Benjamin Cowen's Bitcoin Warning: Why BTC Keeps Losing to Stocks

When analyst Benjamin Cowen weighed in on Bitcoin’s recent performance, he didn’t mince words. “Bitcoin’s likely going to keep bleeding against the stock market,” Cowen stated, a stark assessment that cuts through the noise of endless market optimism. As of early February 2026, his analysis hits harder than ever: with BTC trading at $67.71K (down 26.63% over the past month), Bitcoin has become increasingly volatile against traditional equity markets, defying its supposed role as a safe haven asset.

The data paints a sobering picture. Gold has reached new all-time highs at $5,608, while silver approaches record territory at $121. Bitcoin, meanwhile, sits significantly lower—and this isn’t just a matter of price levels. It’s about behavior. While gold and precious metals are acting as traditional safe havens during risk-off periods, Bitcoin is trading like a speculative tech stock, dumping when risk appetite fades rather than holding its ground as digital gold supposedly should.

Cowen Calls It Straight: The Gold Rotation Fantasy

Benjamin Cowen’s skepticism extends beyond just price action.
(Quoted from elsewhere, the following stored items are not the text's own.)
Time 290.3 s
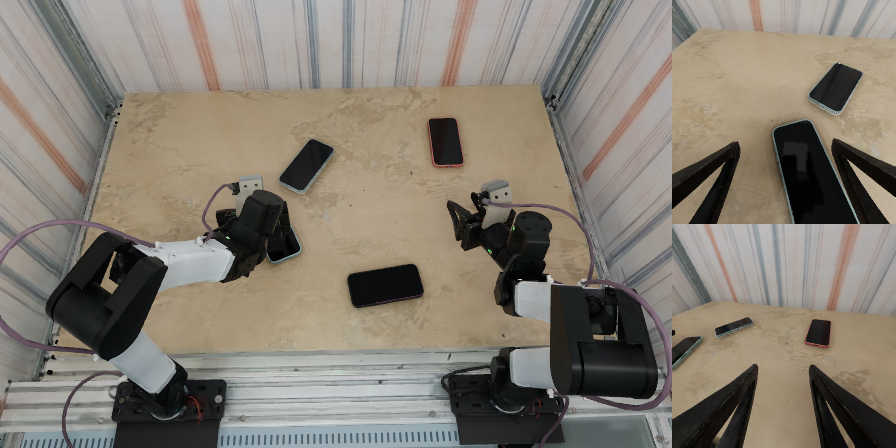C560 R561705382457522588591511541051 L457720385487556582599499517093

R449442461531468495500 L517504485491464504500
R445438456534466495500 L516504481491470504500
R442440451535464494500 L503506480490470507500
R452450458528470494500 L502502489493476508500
He directly challenges the popular theory that gold’s rally will trigger a massive capital reallocation into crypto—the so-called “gold-to-Bitcoin rotation” that many bulls have been betting on. According to Cowen, that scenario is “probably not going to happen” in the short term. This matters because the theory has been central to bullish arguments for months: if safe havens like gold are strengthening, shouldn’t risk assets like Bitcoin eventually follow?
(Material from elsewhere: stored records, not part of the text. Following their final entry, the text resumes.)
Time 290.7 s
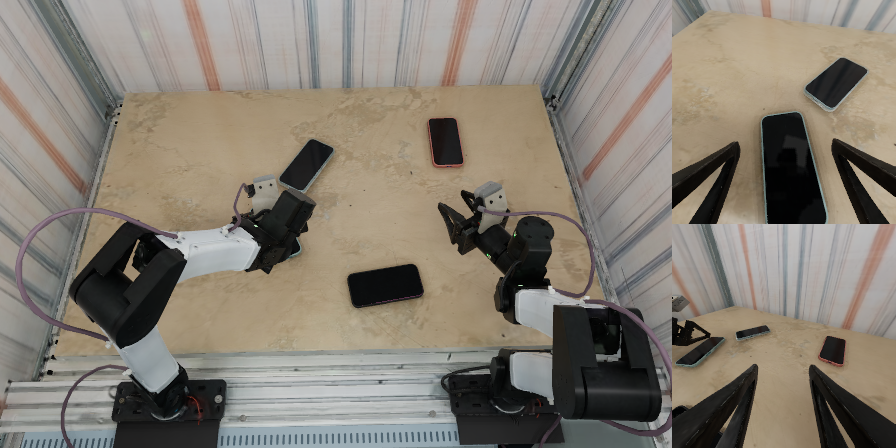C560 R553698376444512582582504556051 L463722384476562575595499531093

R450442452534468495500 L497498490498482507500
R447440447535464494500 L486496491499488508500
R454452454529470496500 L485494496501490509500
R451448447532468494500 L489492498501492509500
The Fear & Greed Index sits at historically low levels, reflecting extreme market fear. This suggests investors are in deep protection mode, which typically benefits safe havens like gold and silver over speculative assets. Citi’s recent forecast that silver could hit $150 within three months (driven by Chinese demand and weakening dollar pressures) only underscores how real money is flowing into traditional commodities rather than crypto.

The Bull Case: Could Bitcoin Still Bottom in February-March?
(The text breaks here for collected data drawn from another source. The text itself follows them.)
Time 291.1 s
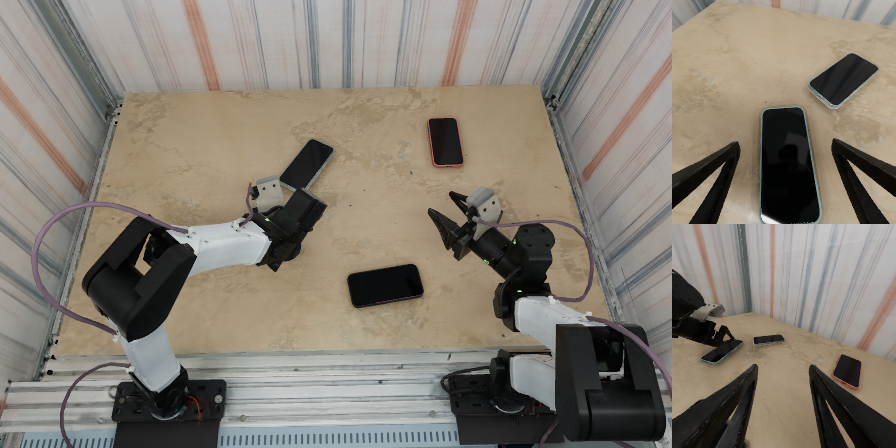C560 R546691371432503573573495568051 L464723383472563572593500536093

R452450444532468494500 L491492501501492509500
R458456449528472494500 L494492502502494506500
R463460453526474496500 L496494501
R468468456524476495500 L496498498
Not all analysts align with Benjamin Cowen’s pessimism. Pav Hundal from Swyftx presents a contrarian setup: “We’re right on the cusp of where we’d traditionally expect to see re-risking back into Bitcoin.” His analysis hinges on a historical pattern: Bitcoin bottoms typically lag gold’s strength by approximately 14 months. Using this model, the potential bottom lands in February or March 2026—precisely where we are now.

“If history repeats, and it is a big if, the gold-Bitcoin dynamic points to a potential BTC bottom forming over the next 40 days,” Hundal suggests. Bitwise’s Andre Dragosch adds credibility to the bullish setup, noting that Bitcoin is currently “trading at a steep discount to gold.” He characterizes such setups as “very rare,” positioning Q1 2026 as a potential inflection point.

The critical difference: While Benjamin Cowen focuses on what Bitcoin isn’t doing (acting as a safe haven), these optimists focus on what history suggests it could do (recover as risk appetite normalizes).

The Current Reality: Bitcoin Trading Like Tech, Not Digital Gold

Here’s the uncomfortable truth both sides must confront: Bitcoin was supposed to be digital gold. A safe haven. An inflation hedge. Right now, it’s acting like a speculative tech asset that collapses when risk appetite fades. Gold is performing its historical role. Bitcoin isn’t.

This creates a binary outcome. Either the historical lag pattern plays out over the next 40 days and Benjamin Cowen’s bears get proven wrong, or the fundamental narrative of Bitcoin as a safe haven fails its first real stress test. The timeline is tight—we’ll know within weeks whether Hundal’s February-March bottom prediction holds or whether Cowen’s warnings about continued underperformance prove prophetic.

The market has given us a clear deadline. Either Bitcoin reclaims its role as a non-correlated hedge, or the entire bull thesis needs serious reconsideration.